Nor is it surprising that much of the most vocal criticisms of the Wall Street protests has come from some self-identified progressives, who one might think would be instinctively sympathetic to the substantive message of the protesters. In an excellent analysis entitled “Why Establishment Media & the Power Elite Loathe Occupy Wall Street,” Kevin Gosztola chronicles how much of the most scornful criticisms have come from Democratic partisans who — like the politicians to whom they devote their fealty — feign populist opposition to Wall Street for political gain. […]
The very idea that the one can effectively battle Wall Street’s corruption and control by working for the Democratic Party is absurd on its face: Wall Street’s favorite candidate in 2008 was Barack Obama, whose administration — led by a Wall Street White House Chief of Staff and Wall-Street-subservient Treasury Secretary and filled to the brim with Goldman Sachs officials — is now working hard to protect bankers from meaningful accountability (and though he’s behind Wall Street’s own Mitt Romney in the Wall Street cash sweepstakes this year, Obama is still doing well); one of Wall Street’s most faithful servants is Chuck Schumer, the money man of the Democratic Party; and the second-ranking Senate Democrat acknowledged — when Democrats controlled the Congress — that the owners of Congress are bankers. There are individuals who impressively rail against the crony capitalism and corporatism that sustains Wall Street’s power, but they’re no match for the party apparatus that remains fully owned and controlled by it.
But much of this progressive criticism consists of relatively (ostensibly) well-intentioned tactical and organizational critiques of the protests: there wasn’t a clear unified message; it lacked a coherent media strategy; the neo-hippie participants were too off-putting to Middle America; the resulting police brutality overwhelmed the message, etc. That’s the high-minded form which most progressive scorn for the protests took: it’s just not professionally organized or effective.
Some of these critiques are ludicrous. Does anyone really not know what the basic message is of this protest: that Wall Street is oozing corruption and criminality and its unrestrained political power — in the form of crony capitalism and ownership of political institutions — is destroying financial security for everyone else? Beyond that, criticizing protesters for the prominence of police brutality stories is pure victim-blaming (and, independently, having police brutality highlighted is its own benefit).

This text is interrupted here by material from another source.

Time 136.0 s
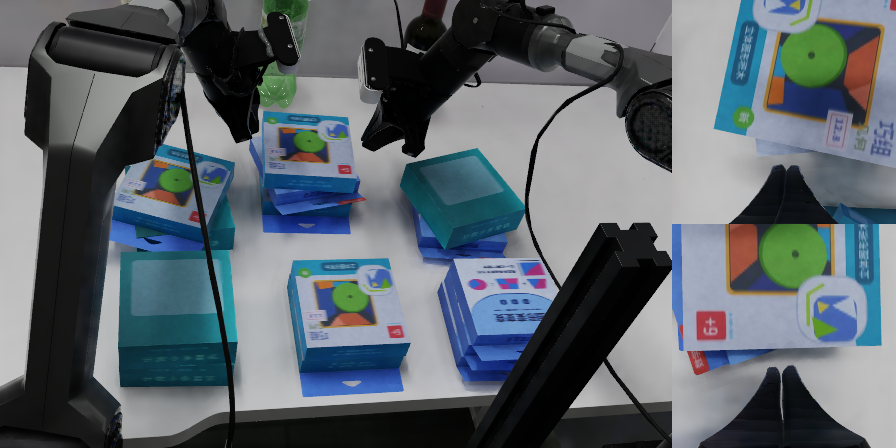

Most importantly, very few protest movements enjoy perfect clarity about tactics or command widespread support when they begin; they’re designed to spark conversation, raise awareness, attract others to the cause, and build those structural planks as they grow and develop. Dismissing these incipient protests because they lack fully developed, sophisticated professionalization is akin to pronouncing a three-year-old child worthless because he can’t read Schopenhauer: those who are actually interested in helping it develop will work toward improving those deficiencies, not harp on them in order to belittle its worth.